I lay my head back down and sighed. “So we’re going to have a bunch of people walking injured and on rationed food.”

“Yeah, unless you wanna send some of the group ahead or to Des Moines for supplies, but that would leave those who stayed behind exposed to any raiders or roaming Cultists.”

“Got it.” I heaved a sigh and turned my face toward Natalie again, who resumed brushing my hair as she shook off whatever was on her mind.

“We can search around here for supplies to buy us a little more time, probably.” Natalie looked down at me and then over at Cam. “I think we could get us up to three weeks of light rationing to recover and then a one week slow-travel period on full rationing to get to the first cache.”

“If the supplies are still there.” Cam set her instruments down with a clank and moved over to a tub near the wall to wash her hands. I picked up my head to glance at my leg and realized she’d stitched up every wound already.

“I’ll get the crews organized in the morning,” Natalie heaved a sigh and turned her attention to the far-off distance. “I’ll need to set some people on the burial crew, though.”

Cam nodded and then, after a moment, said “yeah. I don’t think we can let that go very long. Everyone needs to rest before we get back to business, though. Even me.”

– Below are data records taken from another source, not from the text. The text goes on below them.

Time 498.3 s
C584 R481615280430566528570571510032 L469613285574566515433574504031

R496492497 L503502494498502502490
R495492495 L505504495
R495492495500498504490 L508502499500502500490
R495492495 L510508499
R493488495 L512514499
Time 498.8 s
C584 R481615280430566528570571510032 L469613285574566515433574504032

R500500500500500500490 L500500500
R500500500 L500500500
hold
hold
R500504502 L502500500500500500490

I was about to agree and say I’d try to talk to everyone that night, but a massive yawn interrupted my thoughts and I felt my jaw creak from the immensity of it.

Natalie turned back to look at me and then gave a much smaller yawn in response. “You need more sleep. It’s only been six hours since Lucas dragged you out of here, if that.”

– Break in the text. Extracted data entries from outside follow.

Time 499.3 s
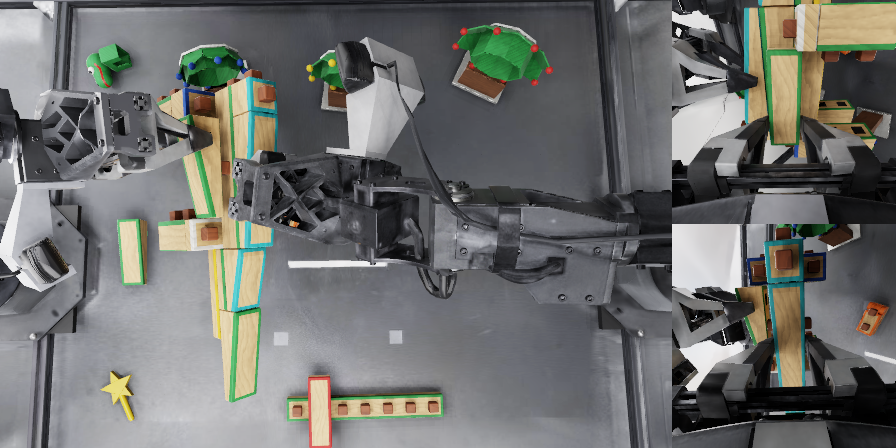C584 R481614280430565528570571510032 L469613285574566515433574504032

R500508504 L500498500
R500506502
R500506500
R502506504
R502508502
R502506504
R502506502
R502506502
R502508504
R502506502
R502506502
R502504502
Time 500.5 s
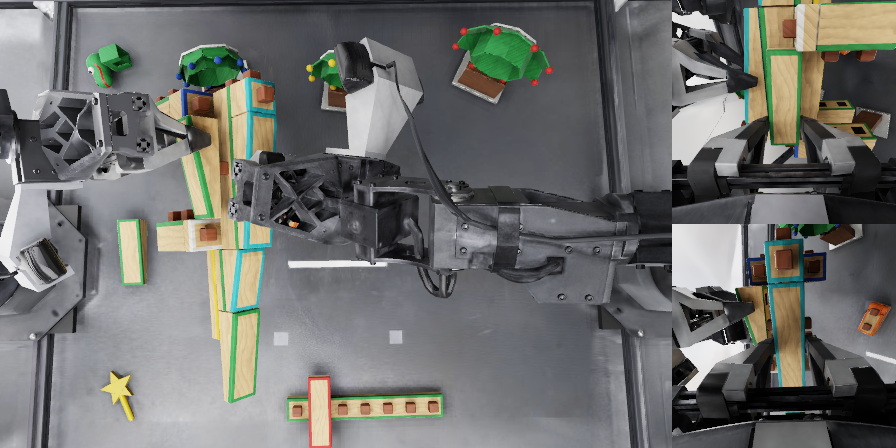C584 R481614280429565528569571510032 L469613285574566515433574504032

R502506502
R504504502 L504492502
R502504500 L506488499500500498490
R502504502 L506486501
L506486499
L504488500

“Oh, that long?” I tried to push myself up, but all of my muscles felt weak again.

“Yeah.” Cam walked over, hands clean, and helped me to my feet. “You’re going back to bed, mister ‘walking off a nasty shrapnel wound a less than twelve hours after being beat to shit.’”

Natalie gently put a hand on my cheek to forestall the argument I was putting together as she slipped under one of my arms and took me from Cam. “C’mon, Marshall. I’ve got our bedrolls set up with the others. You and me are both on light duty right now, so we can work once we’ve gotten more sleep.”

“Fine.” I yawned again and leaned into Natalie. “I think the pain was most of what was keeping me awake, anyway.”

“Good. Now go sleep.” Cam opened the door for Natalie and I, shooing us out. “Your face is giving me nightmares and I’m not even going to bed soon.”

“Whatever.” I yawned again. “Glad you’re both alive, still.”

Natalie gave me a light squeeze as Cam said from behind me “you too, Mar. Now go.”

I nodded, not trusting myself to open my mouth without yawning again, and did my best to stumble along with Natalie as she took us to our beds, laid me down beside her, and tucked us both in. The last thing I remember before sleep overtook me was Natalie’s fingers in my hair and the two of us murmuring “I love you” as we drifted off.